5. The heat exchange device for a refrigerating apparatus as recited in claim 4, wherein: the air outlet comprises an inner air outlet and an outer air outlet, the inner heat exchange cylinder is provided with an inner air outlet extending along the axial direction of the inner heat exchange cylinder, the inner air outlet is radially formed in the inner heat exchange cylinder, the outer heat exchange cylinder is provided with an outer air outlet extending along the axial direction of the outer heat exchange cylinder, the outer air outlet is radially formed in the outer heat exchange cylinder, and the inner air outlet and the outer air outlet are oppositely arranged.

6. The heat exchange device for a refrigerating apparatus as recited in claim 5, wherein: and a radial heat exchange fin strip is arranged in an area enclosed between the outer heat exchange cylinder and the inner heat exchange cylinder and/or an inner cavity area of the inner heat exchange cylinder.

7. A heat exchange unit for a refrigeration appliance, as set forth in claim 6, wherein: and annular heat exchange fin strips which are axially arranged at intervals and are in a ring shape are arranged in an area enclosed between the outer heat exchange cylinder and the inner heat exchange cylinder and/or an inner cavity area of the inner heat exchange cylinder.

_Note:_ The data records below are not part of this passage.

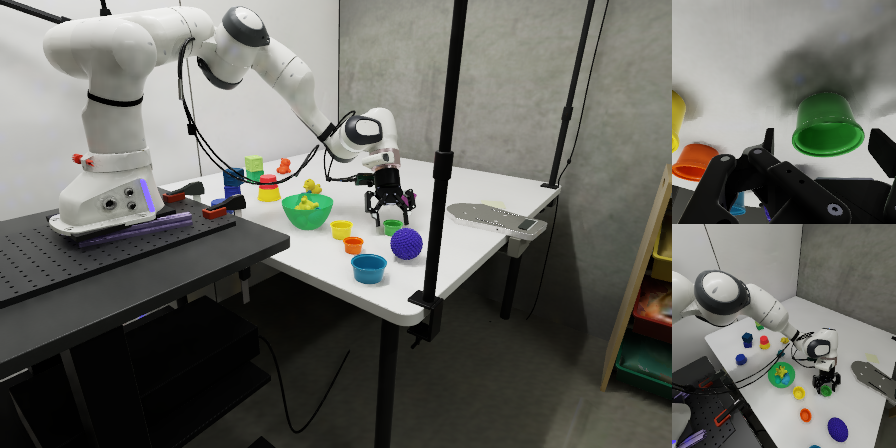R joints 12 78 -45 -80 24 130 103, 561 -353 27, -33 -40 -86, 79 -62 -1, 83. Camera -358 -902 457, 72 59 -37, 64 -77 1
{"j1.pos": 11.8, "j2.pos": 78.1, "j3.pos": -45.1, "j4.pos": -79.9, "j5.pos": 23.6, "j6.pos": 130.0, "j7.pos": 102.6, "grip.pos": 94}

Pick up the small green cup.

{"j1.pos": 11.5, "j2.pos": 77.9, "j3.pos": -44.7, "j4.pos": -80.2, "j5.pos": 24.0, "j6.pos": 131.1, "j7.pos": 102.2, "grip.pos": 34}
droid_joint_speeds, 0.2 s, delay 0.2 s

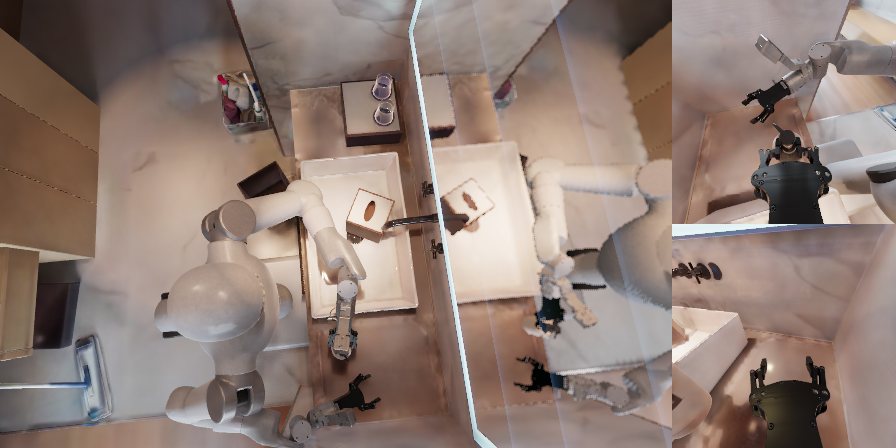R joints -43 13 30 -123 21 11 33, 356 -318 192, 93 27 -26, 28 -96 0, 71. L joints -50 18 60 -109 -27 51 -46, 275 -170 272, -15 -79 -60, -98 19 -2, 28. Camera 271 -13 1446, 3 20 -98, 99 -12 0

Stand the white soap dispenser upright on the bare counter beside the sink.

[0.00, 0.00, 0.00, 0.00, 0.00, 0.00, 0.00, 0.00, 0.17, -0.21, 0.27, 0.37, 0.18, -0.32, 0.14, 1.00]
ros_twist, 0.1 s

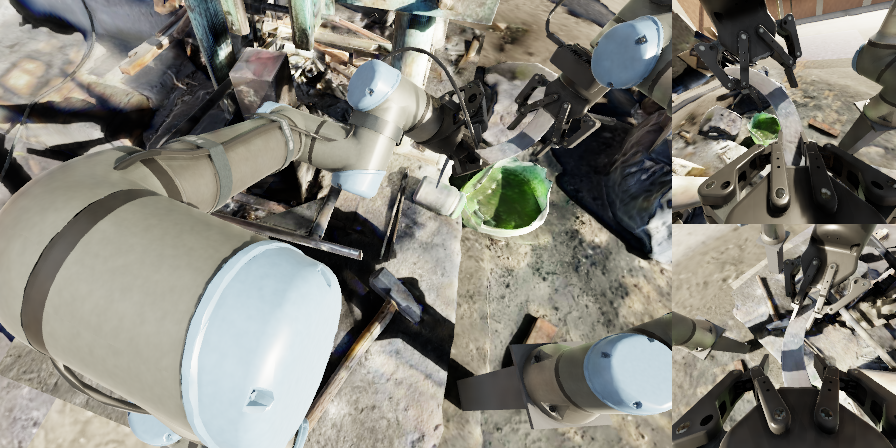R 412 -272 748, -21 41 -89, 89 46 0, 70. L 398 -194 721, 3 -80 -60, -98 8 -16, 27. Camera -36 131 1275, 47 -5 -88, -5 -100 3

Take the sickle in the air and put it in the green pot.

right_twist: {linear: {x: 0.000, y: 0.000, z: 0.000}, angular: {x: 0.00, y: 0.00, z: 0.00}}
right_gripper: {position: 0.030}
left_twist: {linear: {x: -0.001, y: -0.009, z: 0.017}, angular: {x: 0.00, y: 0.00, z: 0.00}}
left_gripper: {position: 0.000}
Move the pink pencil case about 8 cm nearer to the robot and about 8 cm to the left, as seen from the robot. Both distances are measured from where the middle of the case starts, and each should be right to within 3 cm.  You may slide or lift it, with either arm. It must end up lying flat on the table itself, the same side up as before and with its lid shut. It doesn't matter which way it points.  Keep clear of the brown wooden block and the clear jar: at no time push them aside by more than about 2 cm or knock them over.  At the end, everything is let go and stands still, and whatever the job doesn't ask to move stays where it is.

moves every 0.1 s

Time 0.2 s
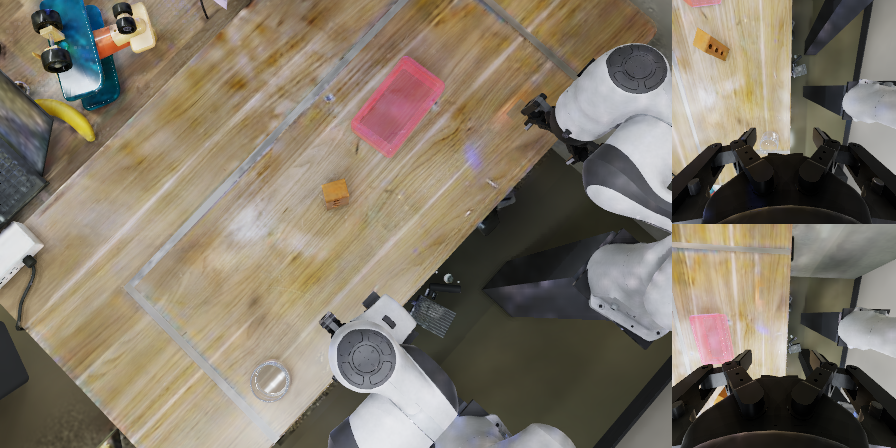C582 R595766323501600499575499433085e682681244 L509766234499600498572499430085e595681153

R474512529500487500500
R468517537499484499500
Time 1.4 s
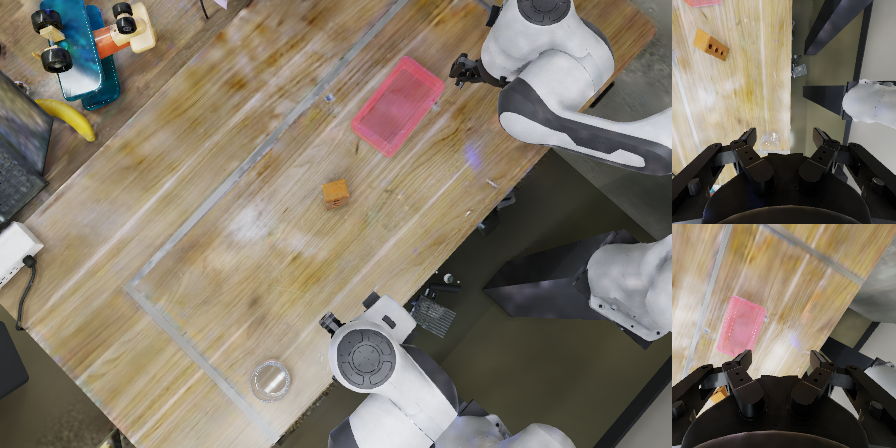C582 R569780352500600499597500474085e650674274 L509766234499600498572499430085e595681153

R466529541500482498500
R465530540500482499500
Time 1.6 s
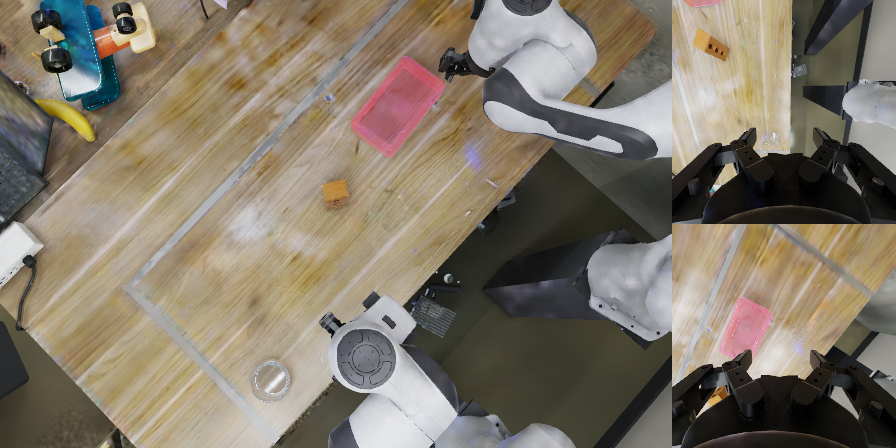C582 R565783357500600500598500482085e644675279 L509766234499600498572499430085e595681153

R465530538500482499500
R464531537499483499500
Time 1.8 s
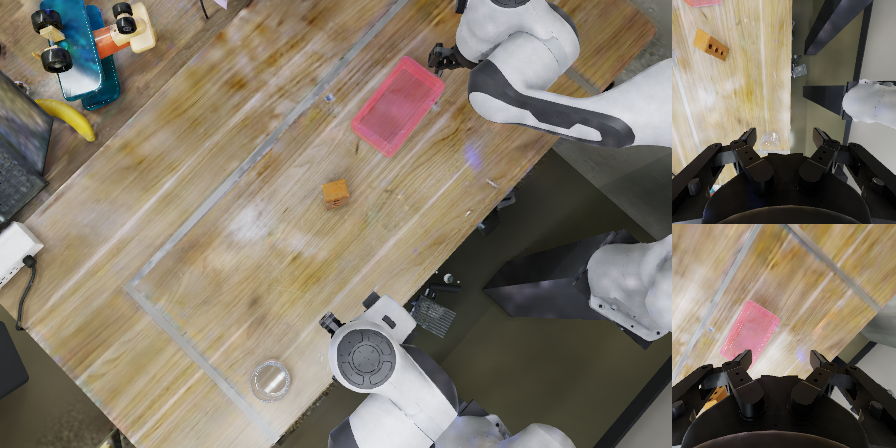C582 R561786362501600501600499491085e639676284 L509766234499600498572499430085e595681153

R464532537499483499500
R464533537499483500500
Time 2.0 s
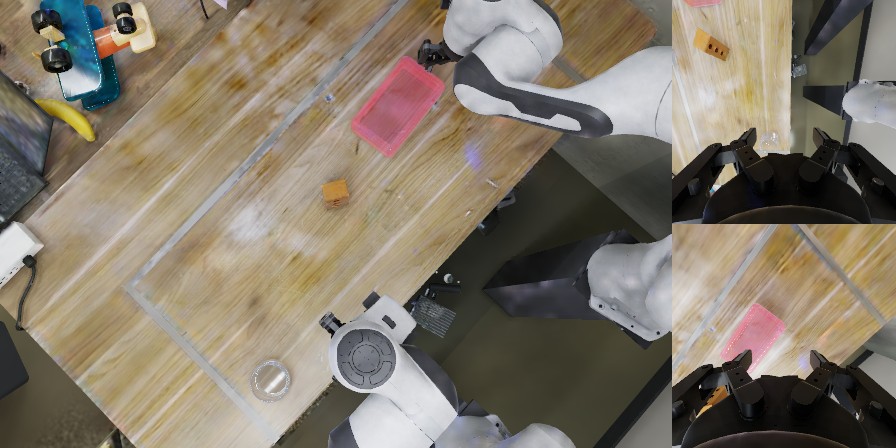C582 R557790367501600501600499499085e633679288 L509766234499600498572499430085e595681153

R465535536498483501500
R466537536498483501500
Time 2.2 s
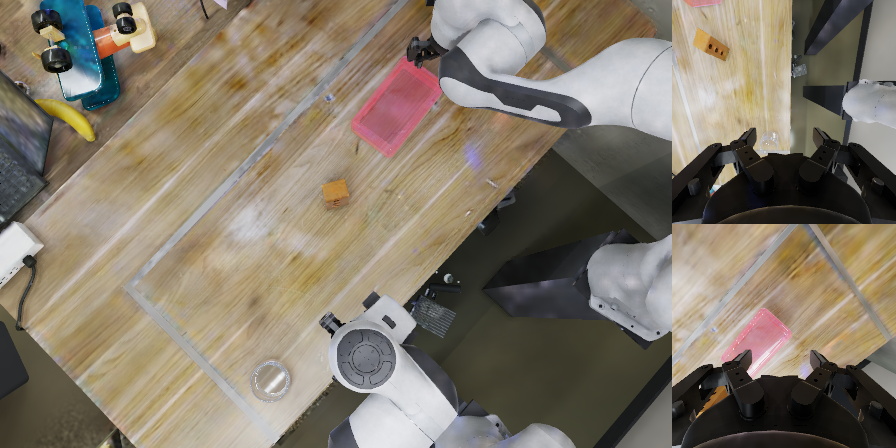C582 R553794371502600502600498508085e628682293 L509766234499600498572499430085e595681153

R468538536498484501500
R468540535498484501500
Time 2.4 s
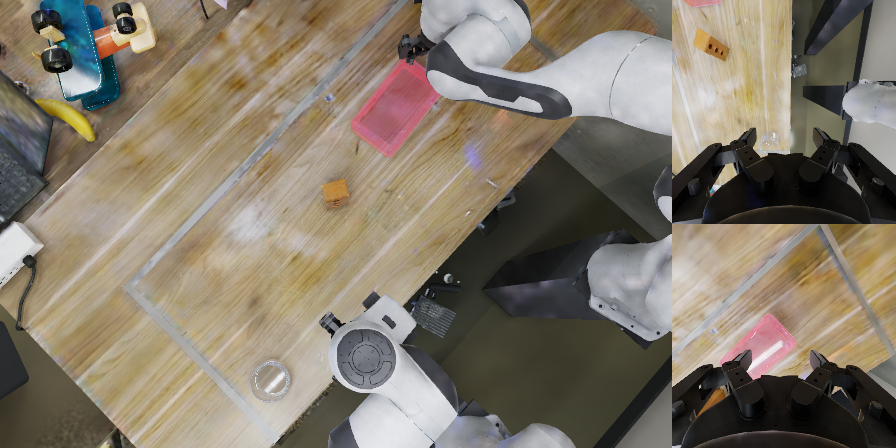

8. A heat exchange unit for a refrigeration appliance, as set forth in claim 7, wherein: the honeycomb holes of the honeycomb heat exchange fins extend along the axial direction of the outer heat exchange cylinder and the inner heat exchange cylinder.

9. A heat exchange unit for a refrigeration appliance, as set forth in claim 8, wherein: the cross sections of the first medium heat exchange flow channel and the second medium heat exchange flow channel are arc-shaped flow channels, and the central angle of each arc-shaped flow channel is smaller than 170 degrees and larger than 135 degrees.

10. A heat exchange unit for a refrigeration appliance, as set forth in claim 1, wherein: the outer wall of the outer heat exchange barrel is surrounded with a heat preservation layer, and the inclination angle of the upper plate can be adjusted.